Cracking in the “typical” directions associated with these effects takes place at lower tensions. High tension in higher humidity gave a different pattern (fig. 7), apparently resulting from creep of fabric in the direction of warp.
3.3 Strain-Induced Orientation in the Size Layer
The tacking margin effects on humidification (fig. 2b) show an interesting phenomenon of expansion by swelling in higher humidity lateral to the previous direction of stress and strain, during drying, after application on canvas. The occurrence of an identical crack pattern has been reported for a painting rapidly humidified during a flood (Pocobene and Hodkinson 1987). This effect demonstrates an important property of size: in-plane orientation on the molecular level caused by strain.
The network of collagenlike fibrils in the gelled layer of size on fabric undergoes distortions in the direction of strains during drying and shrinkage (Karpowicz 1989). The fibrils become oriented, with the degree of orientation dependent on the magnitude of strain (Burdygina et al. 1969). At the same time, the decreasing thickness of the film causes compression of the network and orientation of the fibrils parallel to the plane of the film.
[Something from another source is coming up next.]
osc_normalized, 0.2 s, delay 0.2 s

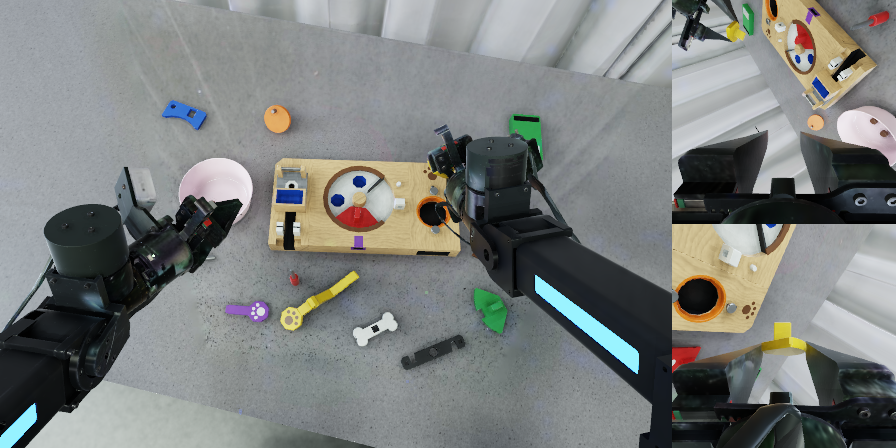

The maximum orientation seems to occur when water content drops to 85%–78% in the gel (well above Tg) and will be enhanced by slow drying. Gradually the structure becomes too rigid at lower water contents; no orientation is possible below 15% of water in the film in the glassy region below Tg (Coopes 1968). The dried film can be expected to exhibit in-plane orientation of collagenlike fibrils, parallel to the plane of film and in the direction of strains induced by drying.
The effects of orientation would be the highest close to the outside perimeter of paintings, farther from the center, where the highest strains during drying occurred. Also, slow drying in the areas over the stretcher bars would allow more orientation there.
Oriented polymers swell mainly across the axis of fibril orientation, and the anisotropy of swelling is a measure of orientation in polymers (Turner 1948). At the tacking margin the layer of size expanded during humidification (fig. 2b) across the direction of drying strains (fig. 2a). It has been found that isotropic swelling is manifested only by gelatin films unrestrained during drying (Simms and Blake 1960). The presence of orientation in films of size dried in restraint was confirmed by observations of strain-induced birefringence (Karpowicz 1988).